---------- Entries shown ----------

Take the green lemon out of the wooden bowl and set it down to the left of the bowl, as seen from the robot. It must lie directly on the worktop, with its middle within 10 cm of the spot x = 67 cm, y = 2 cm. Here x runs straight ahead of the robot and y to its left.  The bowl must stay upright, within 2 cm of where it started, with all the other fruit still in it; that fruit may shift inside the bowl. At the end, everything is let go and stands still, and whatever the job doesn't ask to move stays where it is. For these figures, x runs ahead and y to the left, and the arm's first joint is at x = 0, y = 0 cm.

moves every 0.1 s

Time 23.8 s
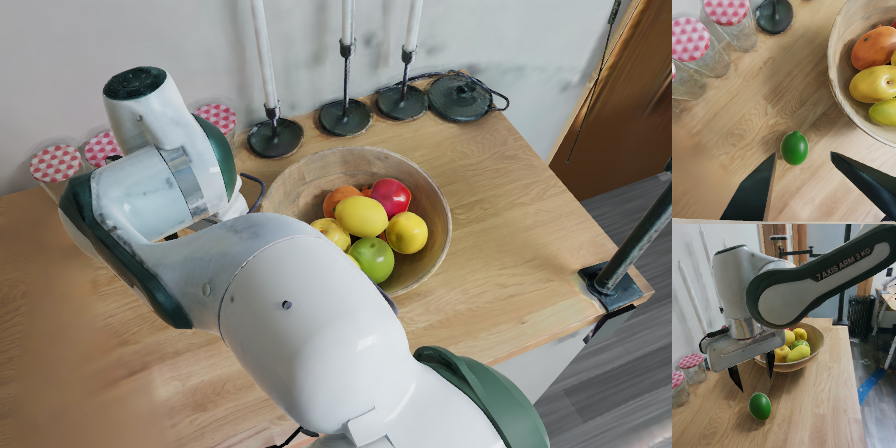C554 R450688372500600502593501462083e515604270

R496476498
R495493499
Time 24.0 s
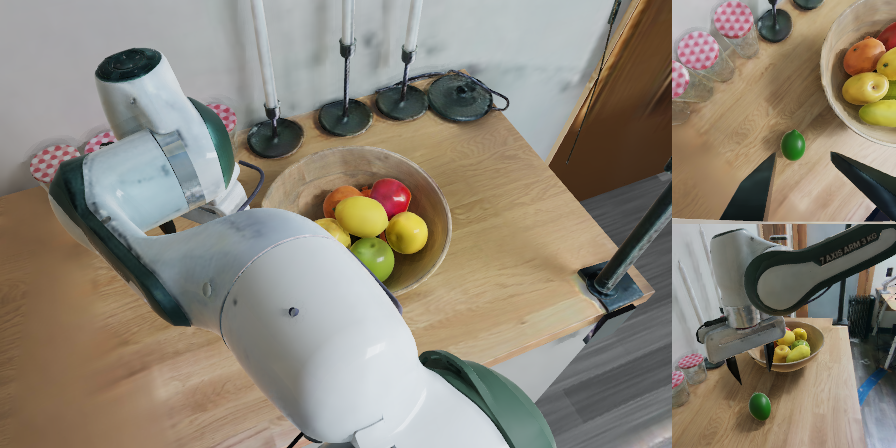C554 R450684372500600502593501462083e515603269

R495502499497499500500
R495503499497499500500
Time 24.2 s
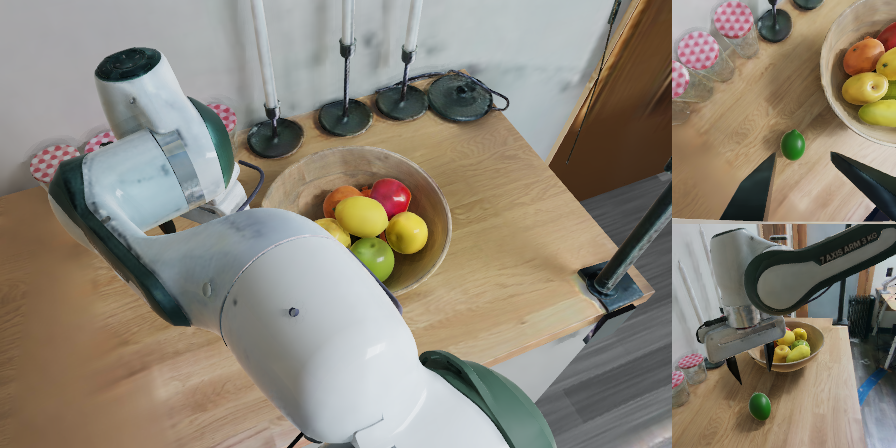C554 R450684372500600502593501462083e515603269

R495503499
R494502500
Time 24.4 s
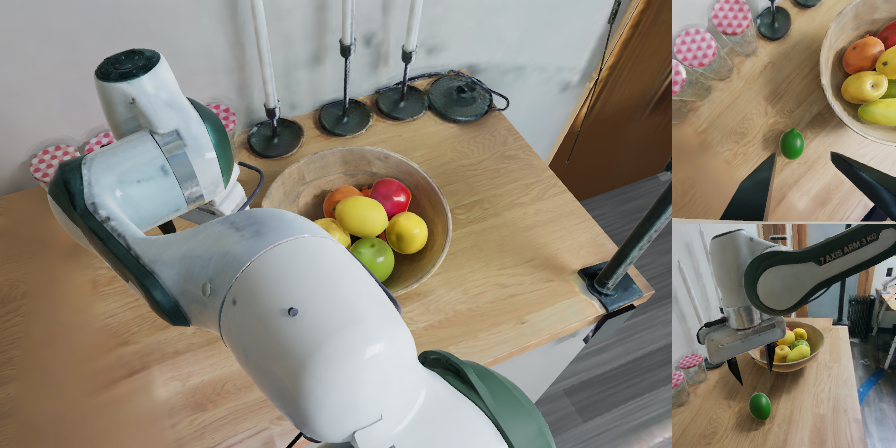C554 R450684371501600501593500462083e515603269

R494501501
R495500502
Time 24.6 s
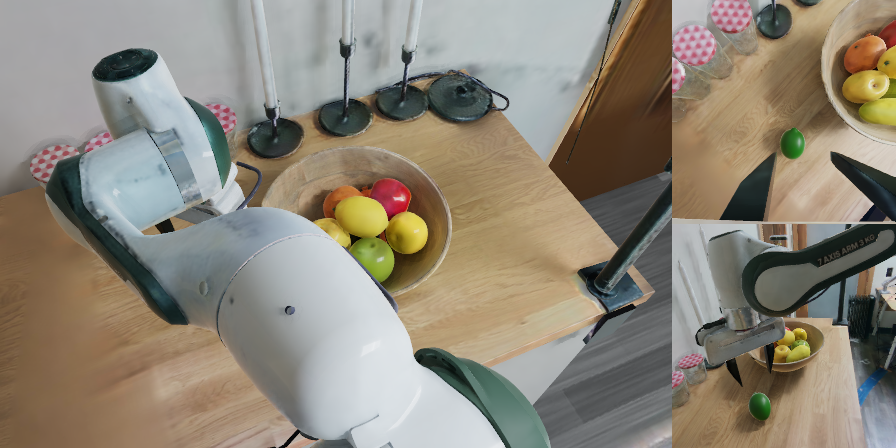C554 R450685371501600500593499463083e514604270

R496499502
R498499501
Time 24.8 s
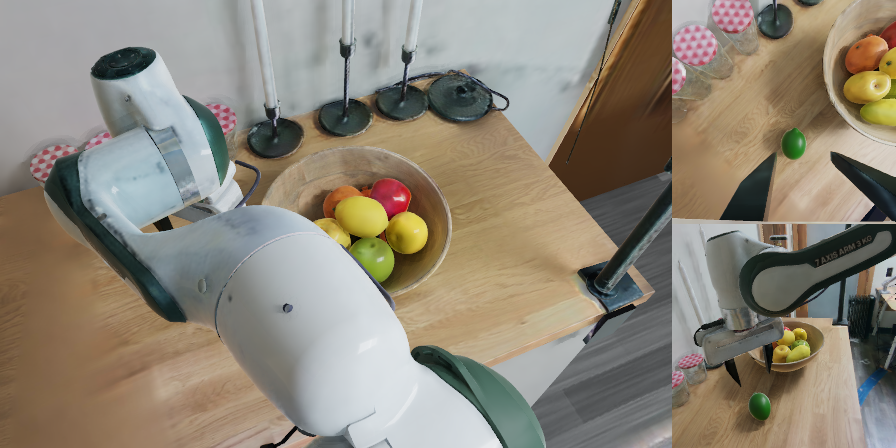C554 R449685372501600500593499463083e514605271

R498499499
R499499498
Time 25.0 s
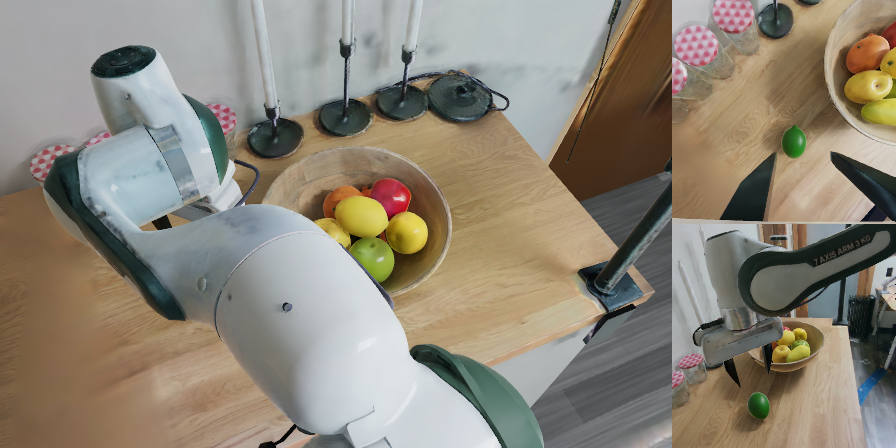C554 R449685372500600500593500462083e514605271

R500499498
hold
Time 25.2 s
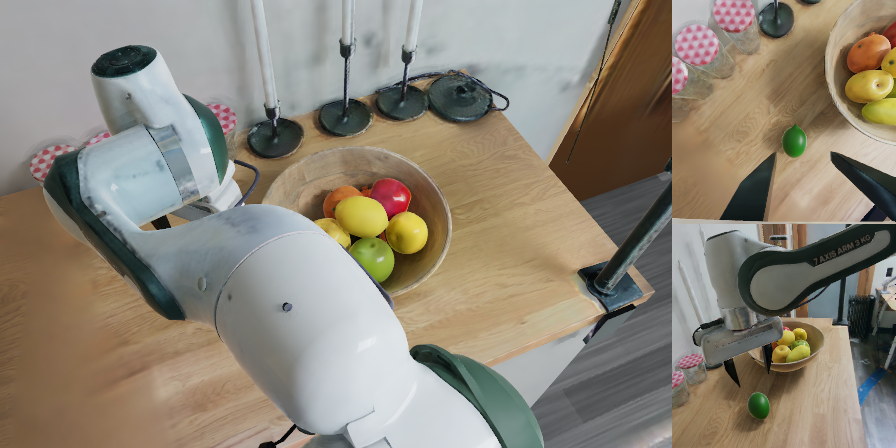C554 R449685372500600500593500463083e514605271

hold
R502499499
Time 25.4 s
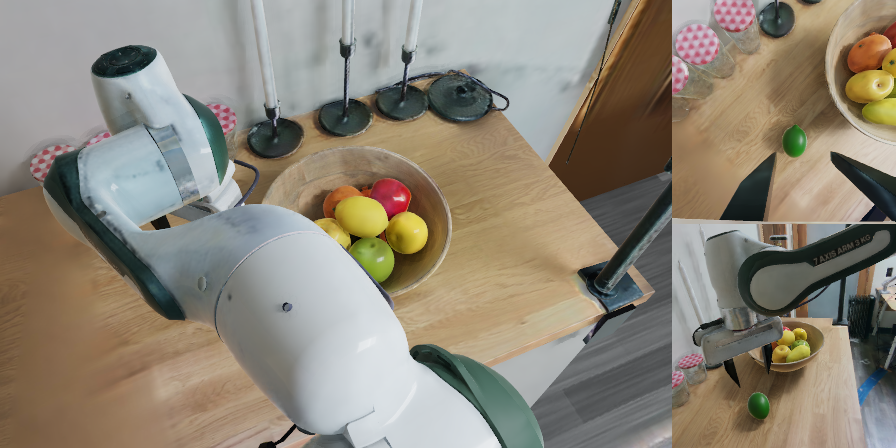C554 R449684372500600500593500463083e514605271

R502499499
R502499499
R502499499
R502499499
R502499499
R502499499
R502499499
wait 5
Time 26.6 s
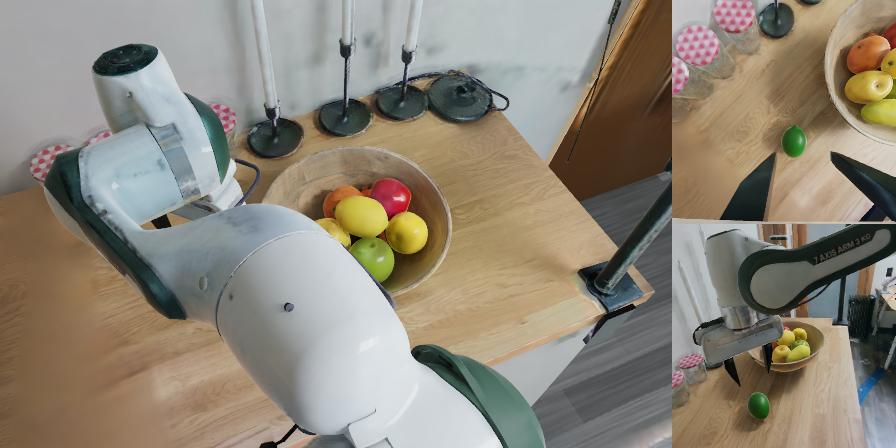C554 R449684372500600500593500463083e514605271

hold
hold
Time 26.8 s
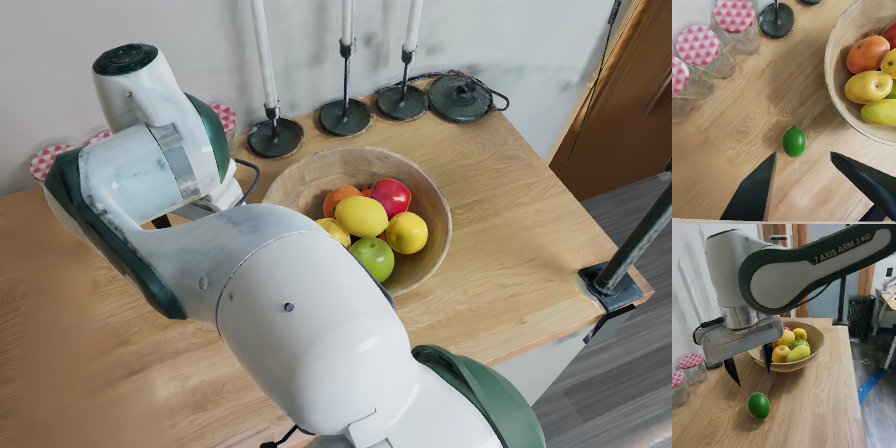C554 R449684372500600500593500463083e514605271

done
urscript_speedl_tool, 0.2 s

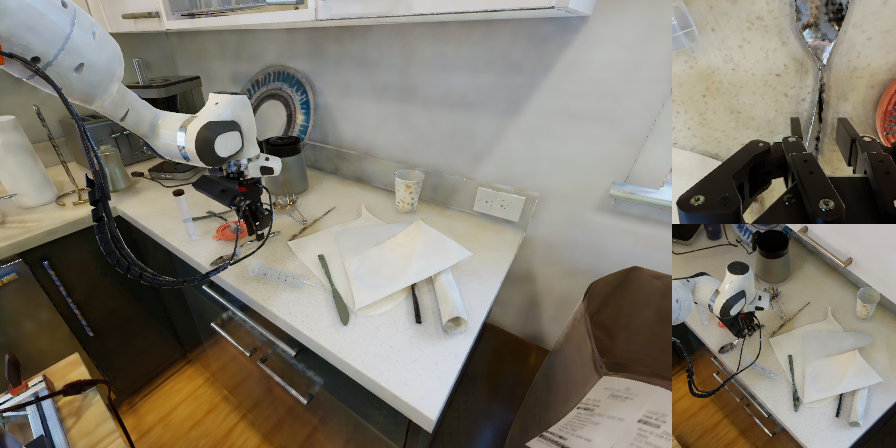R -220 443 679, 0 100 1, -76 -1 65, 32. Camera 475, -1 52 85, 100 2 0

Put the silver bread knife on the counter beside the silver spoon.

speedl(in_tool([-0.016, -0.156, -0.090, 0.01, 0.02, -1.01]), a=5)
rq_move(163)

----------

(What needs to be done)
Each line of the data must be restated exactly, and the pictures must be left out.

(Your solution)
Take the green lemon out of the wooden bowl and set it down to the left of the bowl, as seen from the robot. It must lie directly on the worktop, with its middle within 10 cm of the spot x = 67 cm, y = 2 cm. Here x runs straight ahead of the robot and y to its left.  The bowl must stay upright, within 2 cm of where it started, with all the other fruit still in it; that fruit may shift inside the bowl. At the end, everything is let go and stands still, and whatever the job doesn't ask to move stays where it is. For these figures, x runs ahead and y to the left, and the arm's first joint is at x = 0, y = 0 cm.

moves every 0.1 s

Time 23.8 s
C554 R450688372500600502593501462083e515604270

R496476498
R495493499
Time 24.0 s
C554 R450684372500600502593501462083e515603269

R495502499497499500500
R495503499497499500500
Time 24.2 s
C554 R450684372500600502593501462083e515603269

R495503499
R494502500
Time 24.4 s
C554 R450684371501600501593500462083e515603269

R494501501
R495500502
Time 24.6 s
C554 R450685371501600500593499463083e514604270

R496499502
R498499501
Time 24.8 s
C554 R449685372501600500593499463083e514605271

R498499499
R499499498
Time 25.0 s
C554 R449685372500600500593500462083e514605271

R500499498
hold
Time 25.2 s
C554 R449685372500600500593500463083e514605271

hold
R502499499
Time 25.4 s
C554 R449684372500600500593500463083e514605271

R502499499
R502499499
R502499499
R502499499
R502499499
R502499499
R502499499
wait 5
Time 26.6 s
C554 R449684372500600500593500463083e514605271

hold
hold
Time 26.8 s
C554 R449684372500600500593500463083e514605271

done
urscript_speedl_tool, 0.2 s

R -220 443 679, 0 100 1, -76 -1 65, 32. Camera 475, -1 52 85, 100 2 0

Put the silver bread knife on the counter beside the silver spoon.

speedl(in_tool([-0.016, -0.156, -0.090, 0.01, 0.02, -1.01]), a=5)
rq_move(163)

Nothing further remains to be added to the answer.